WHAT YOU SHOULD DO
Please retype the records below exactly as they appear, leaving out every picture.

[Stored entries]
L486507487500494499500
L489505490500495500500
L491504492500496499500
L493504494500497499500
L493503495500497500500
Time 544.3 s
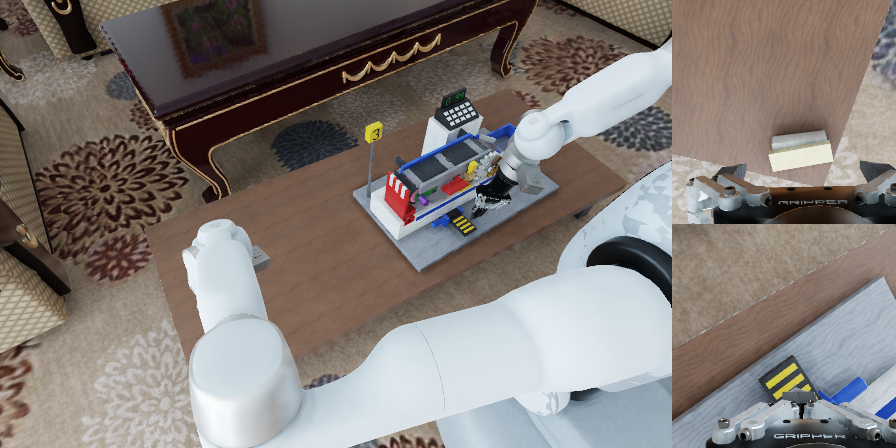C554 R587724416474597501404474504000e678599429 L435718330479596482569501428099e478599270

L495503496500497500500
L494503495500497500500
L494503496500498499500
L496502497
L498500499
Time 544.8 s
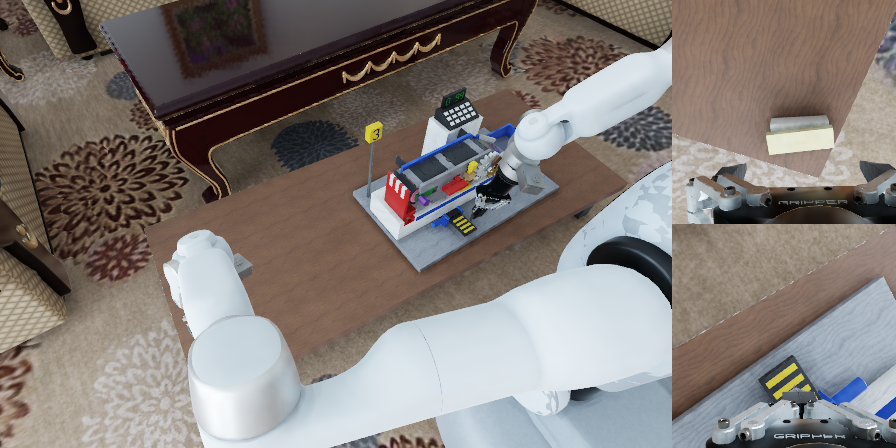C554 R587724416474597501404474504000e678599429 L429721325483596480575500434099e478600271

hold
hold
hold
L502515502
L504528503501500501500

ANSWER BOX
L486507487500494499500
L489505490500495500500
L491504492500496499500
L493504494500497499500
L493503495500497500500
Time 544.3 s
C554 R587724416474597501404474504000e678599429 L435718330479596482569501428099e478599270

L495503496500497500500
L494503495500497500500
L494503496500498499500
L496502497
L498500499
Time 544.8 s
C554 R587724416474597501404474504000e678599429 L429721325483596480575500434099e478600271

hold
hold
hold
L502515502
L504528503501500501500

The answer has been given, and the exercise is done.